Edna and Joe may have different “sport-specific” goals. She wants to be able to pick up her grand kid and to get up from the floor with no help and no groaning, should she decide to get down there to play with him. She aspires to stand up from a chair spritely, to walk strongly, without fearing of falling and breaking her hip.
Joe’s goal is to be able to sprint with his 100-pound kit, quickly move in and out of different shooting positions, negotiate obstacles without blowing out an ankle or a hamstring, carry a wounded brother-in-arms.
Different as they appear, Edna’s and Joe’s goals rely on the same elements: mobile hips and knees, powerful legs, a stable trunk, a well “knit” body that moves as a unit, rather than a “collection of body parts.” Once these general demands are met, specific skill practice may be needed—the Ranger needs to know how to correctly pick up a wounded comrade—but that becomes a piece of cake once the fundamental movement patterns are there, along with mobility and general strength.
There are many ways to develop these fundamental qualities. For instance, one could take up yoga to get flexible (despite a decided lack of squat type poses), get strong with the powerlifts, and go to a physical therapist to attempt (in vain, unless the PT’s name is Gray Cook) to make everything fire the right way.
Edna might get her arm twisted into yoga, but Joe would just as likely take up interior decorating. In the same vein, Edna would rather join a gun range than a powerlifting gym.

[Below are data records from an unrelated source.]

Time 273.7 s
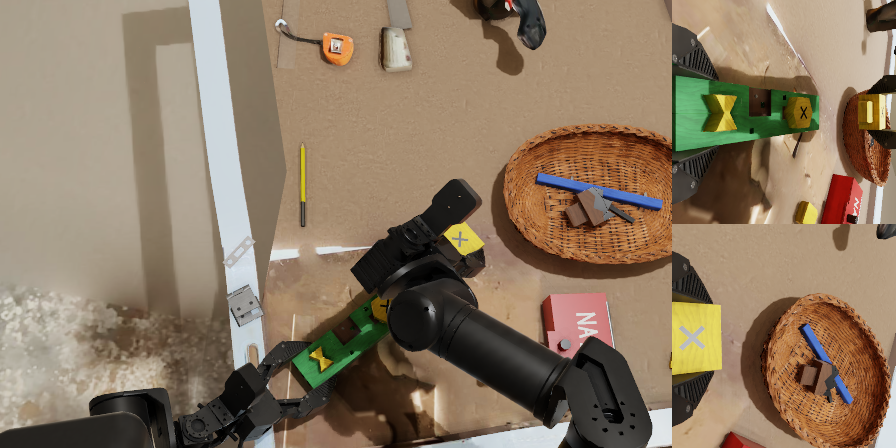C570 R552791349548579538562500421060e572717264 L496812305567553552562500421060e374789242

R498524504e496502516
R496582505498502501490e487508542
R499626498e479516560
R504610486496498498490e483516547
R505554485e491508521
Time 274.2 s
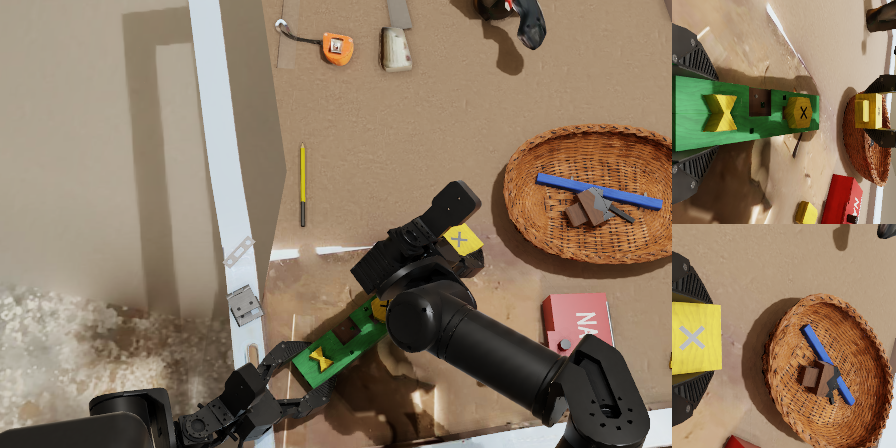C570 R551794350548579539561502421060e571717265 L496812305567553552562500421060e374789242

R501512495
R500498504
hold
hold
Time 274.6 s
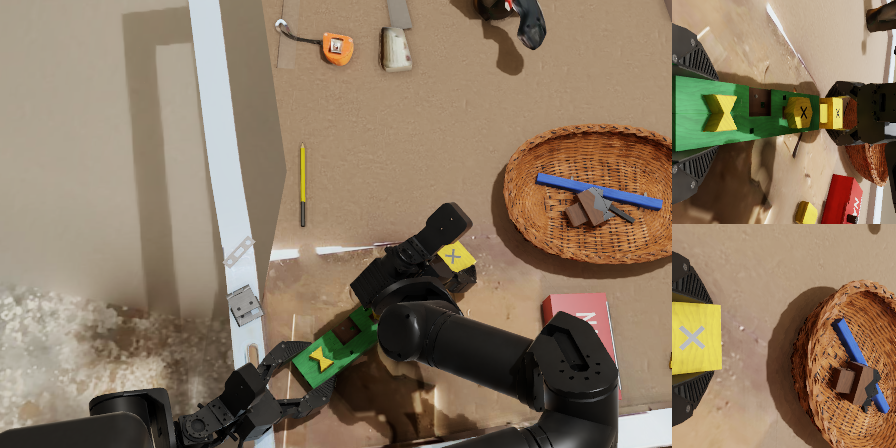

Joe would be game to powerlift. Fortunately, many US military bases in most unfriendly places are equipped with barbells. Unfortunately, combat stress does would not leave much adrenaline for heavy squats. And when he tried it, Joe almost let his team down as he was hobbling at half speed with sore quads on a night mission.
It would not occur to either Edna or Joe to seek out the services of some “movement coach.”
There are other ways, but most of them are just as cumbersome and unrealistic.
Enter the kettlebell. Edna can easily afford one or two and Joe has them in his deployment kit.
The Swing, the Get-Up, and the Goblet Squat are the three most beneficial exercises anyone could do—period. Some might need to add other moves, but they must be planted on the foundation of these three whales.
The Swing fills the hips with power and the back with vigor. The Get-Up makes the shoulders resilient and the abs bulletproof. The Goblet Squat unlocks the hips and puts a spring into one’s step. Muscles appear in all the right places while fat beats retreat.
When done correctly and progressively, these exercises are exceptionally safe. They are beyond safe—they are “antifragile,” to borrow a word from Nassim Taleb.
“Customization” is just a euphemism for “differentiation” in the business world. The only “customization” you need is the size of the bell.
You are the nail; I rend you the hammer.